As a company that performs work preparing corporate clients for executing securities offerings we are in the unique position of seeing market changes early in their lifecycle. As business confidence starts to drop we immediately see the impact in terms of volume as corporate issuers will pause capital raising efforts if the forward looking data is negative regarding the economy. We saw the impact of the Covid19 pandemic as early as January 2020. We also see the signs of recovery sooner than most as business clients tend to look 6-12 months out for planning business expansion and related capital raise activities.
At this point we are seeing the green shoots of an economic recovery.
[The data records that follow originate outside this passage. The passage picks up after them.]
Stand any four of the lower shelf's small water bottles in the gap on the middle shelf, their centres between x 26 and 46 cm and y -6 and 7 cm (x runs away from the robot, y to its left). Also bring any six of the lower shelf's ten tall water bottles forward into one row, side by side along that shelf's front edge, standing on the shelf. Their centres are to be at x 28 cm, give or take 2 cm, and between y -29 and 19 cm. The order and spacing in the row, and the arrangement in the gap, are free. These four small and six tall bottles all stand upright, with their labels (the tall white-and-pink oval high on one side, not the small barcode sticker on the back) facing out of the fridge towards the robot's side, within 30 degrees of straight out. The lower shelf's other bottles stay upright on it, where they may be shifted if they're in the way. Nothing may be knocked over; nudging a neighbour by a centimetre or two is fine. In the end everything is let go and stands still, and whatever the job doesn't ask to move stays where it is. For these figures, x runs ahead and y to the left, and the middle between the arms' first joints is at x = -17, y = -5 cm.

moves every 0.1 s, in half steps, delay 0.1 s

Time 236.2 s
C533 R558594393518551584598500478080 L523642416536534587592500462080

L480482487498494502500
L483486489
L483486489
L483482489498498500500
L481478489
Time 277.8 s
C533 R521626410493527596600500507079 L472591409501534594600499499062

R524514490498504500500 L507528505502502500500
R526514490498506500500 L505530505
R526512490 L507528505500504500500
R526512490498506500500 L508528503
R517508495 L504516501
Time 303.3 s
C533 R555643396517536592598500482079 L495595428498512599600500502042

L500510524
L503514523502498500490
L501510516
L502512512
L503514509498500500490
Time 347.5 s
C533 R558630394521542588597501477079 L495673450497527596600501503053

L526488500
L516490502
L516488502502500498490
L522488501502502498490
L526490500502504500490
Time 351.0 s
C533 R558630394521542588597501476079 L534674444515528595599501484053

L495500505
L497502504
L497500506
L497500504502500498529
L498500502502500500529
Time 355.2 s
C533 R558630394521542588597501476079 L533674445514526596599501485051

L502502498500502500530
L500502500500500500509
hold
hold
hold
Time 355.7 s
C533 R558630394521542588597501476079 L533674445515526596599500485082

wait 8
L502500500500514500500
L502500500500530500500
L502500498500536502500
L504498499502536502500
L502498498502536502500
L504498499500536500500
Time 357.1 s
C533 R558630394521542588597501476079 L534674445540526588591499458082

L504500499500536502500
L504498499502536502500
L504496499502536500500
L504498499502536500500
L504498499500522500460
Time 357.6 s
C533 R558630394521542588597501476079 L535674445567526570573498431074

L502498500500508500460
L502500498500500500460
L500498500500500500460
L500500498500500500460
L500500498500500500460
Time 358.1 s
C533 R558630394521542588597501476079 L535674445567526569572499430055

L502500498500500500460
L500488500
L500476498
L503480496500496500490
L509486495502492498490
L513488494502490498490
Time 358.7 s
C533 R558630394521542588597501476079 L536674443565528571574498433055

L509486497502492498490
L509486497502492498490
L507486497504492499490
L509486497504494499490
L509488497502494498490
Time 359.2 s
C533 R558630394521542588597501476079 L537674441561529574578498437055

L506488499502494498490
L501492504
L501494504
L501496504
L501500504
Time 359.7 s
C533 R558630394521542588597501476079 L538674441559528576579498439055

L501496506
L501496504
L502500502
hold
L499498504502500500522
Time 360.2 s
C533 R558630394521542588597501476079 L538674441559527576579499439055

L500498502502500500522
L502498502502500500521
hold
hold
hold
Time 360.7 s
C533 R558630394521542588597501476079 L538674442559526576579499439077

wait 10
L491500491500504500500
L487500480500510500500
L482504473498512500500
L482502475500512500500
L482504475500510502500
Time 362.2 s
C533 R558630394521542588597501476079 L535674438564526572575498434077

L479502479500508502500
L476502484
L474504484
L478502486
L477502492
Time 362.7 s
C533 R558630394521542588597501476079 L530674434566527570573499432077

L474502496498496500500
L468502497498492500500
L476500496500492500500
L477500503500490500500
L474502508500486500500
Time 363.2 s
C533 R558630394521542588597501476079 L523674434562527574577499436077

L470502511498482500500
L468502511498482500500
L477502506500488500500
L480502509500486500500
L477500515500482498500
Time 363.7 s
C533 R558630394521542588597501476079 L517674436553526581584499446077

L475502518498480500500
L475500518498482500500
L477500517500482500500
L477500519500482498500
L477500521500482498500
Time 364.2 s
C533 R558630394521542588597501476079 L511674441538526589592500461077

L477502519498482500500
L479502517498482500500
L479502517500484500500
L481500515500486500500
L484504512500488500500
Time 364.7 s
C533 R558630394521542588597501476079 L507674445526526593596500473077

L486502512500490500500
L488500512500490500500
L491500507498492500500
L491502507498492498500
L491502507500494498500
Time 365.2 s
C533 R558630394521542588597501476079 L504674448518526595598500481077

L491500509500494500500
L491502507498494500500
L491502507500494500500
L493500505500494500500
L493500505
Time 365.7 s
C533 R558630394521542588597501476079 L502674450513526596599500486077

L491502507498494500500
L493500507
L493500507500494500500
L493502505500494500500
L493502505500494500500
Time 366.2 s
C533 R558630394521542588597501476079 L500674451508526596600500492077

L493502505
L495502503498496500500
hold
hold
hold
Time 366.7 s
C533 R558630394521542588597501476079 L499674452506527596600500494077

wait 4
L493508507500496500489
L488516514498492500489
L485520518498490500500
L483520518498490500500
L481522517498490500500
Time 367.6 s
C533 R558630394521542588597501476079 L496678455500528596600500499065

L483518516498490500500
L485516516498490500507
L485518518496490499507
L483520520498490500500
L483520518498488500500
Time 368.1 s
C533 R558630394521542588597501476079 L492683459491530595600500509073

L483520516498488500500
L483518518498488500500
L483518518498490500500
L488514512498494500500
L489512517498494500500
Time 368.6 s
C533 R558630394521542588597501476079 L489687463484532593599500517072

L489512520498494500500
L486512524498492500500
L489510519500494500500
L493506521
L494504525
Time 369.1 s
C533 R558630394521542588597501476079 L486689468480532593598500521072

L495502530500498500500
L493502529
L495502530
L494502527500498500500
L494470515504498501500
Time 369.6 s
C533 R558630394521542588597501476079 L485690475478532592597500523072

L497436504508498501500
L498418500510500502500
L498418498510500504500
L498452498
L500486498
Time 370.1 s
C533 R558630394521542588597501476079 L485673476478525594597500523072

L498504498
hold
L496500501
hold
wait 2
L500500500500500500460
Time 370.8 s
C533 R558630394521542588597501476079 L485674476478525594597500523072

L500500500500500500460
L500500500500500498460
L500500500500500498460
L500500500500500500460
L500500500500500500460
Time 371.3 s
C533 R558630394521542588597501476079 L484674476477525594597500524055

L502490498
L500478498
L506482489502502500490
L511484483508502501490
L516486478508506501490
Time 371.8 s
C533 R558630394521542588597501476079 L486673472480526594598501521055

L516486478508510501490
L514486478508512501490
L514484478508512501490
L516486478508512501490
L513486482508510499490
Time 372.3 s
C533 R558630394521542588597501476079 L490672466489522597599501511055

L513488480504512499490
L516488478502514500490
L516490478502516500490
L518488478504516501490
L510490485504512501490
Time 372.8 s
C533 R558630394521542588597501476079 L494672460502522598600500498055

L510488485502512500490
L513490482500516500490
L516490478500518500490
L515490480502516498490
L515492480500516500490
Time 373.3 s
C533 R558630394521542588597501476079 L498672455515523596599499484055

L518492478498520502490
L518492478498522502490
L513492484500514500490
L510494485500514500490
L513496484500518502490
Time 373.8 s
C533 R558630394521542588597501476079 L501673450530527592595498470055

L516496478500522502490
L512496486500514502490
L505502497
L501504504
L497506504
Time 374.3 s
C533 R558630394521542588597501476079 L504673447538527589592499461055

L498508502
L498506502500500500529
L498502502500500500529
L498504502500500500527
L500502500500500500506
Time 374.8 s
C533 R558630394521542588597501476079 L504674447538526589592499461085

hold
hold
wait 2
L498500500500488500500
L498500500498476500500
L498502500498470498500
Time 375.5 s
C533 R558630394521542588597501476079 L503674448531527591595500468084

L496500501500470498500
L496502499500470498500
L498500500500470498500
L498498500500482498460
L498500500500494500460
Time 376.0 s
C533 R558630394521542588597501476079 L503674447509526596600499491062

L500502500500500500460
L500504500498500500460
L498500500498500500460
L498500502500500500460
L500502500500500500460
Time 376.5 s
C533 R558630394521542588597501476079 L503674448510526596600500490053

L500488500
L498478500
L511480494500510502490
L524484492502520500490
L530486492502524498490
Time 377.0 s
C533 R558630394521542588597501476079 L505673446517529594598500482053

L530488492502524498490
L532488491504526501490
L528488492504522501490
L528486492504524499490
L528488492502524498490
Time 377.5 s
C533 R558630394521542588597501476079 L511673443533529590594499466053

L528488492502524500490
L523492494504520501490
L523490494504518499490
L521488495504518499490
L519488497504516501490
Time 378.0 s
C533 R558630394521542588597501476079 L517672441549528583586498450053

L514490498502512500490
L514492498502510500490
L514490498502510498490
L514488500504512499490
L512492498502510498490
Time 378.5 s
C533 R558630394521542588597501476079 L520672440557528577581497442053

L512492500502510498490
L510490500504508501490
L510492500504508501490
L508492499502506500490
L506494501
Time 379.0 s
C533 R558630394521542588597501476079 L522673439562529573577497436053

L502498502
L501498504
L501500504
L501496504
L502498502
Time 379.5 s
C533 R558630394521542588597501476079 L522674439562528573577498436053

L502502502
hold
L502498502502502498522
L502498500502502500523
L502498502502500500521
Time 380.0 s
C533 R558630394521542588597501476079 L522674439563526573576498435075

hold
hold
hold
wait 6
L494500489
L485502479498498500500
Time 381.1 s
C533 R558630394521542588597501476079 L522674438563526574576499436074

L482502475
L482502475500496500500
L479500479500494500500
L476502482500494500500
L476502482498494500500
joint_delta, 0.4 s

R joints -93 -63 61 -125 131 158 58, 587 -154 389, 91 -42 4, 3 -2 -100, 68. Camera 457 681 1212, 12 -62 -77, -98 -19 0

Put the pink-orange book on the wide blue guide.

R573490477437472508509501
Internally we are seeing transactional volume returning to pre-2020 levels of activity and the overall public securities markets are now showing signs of an economic recovery:
– The rate of inflation is dropping quickly
– Retail sales came in stronger in May than expected
– The S&P500 is now clearly out of bear market territory and has started on a new bull market run higher
– The UMICH gauge of consumer sentiment came in higher than expected for June
– U.S. manufacturing sentiment was up
– Commercial real estate is starting to see signs of recovery based on lease activity in places like New York City
Further, it took 3.5 years from the start of the Great Recession in 2008 to really see the recovery gain traction (mid 2011). We are now 3.5 years from the onset of the damage from the Covid19 pandemic and the start of the economic issues that followed.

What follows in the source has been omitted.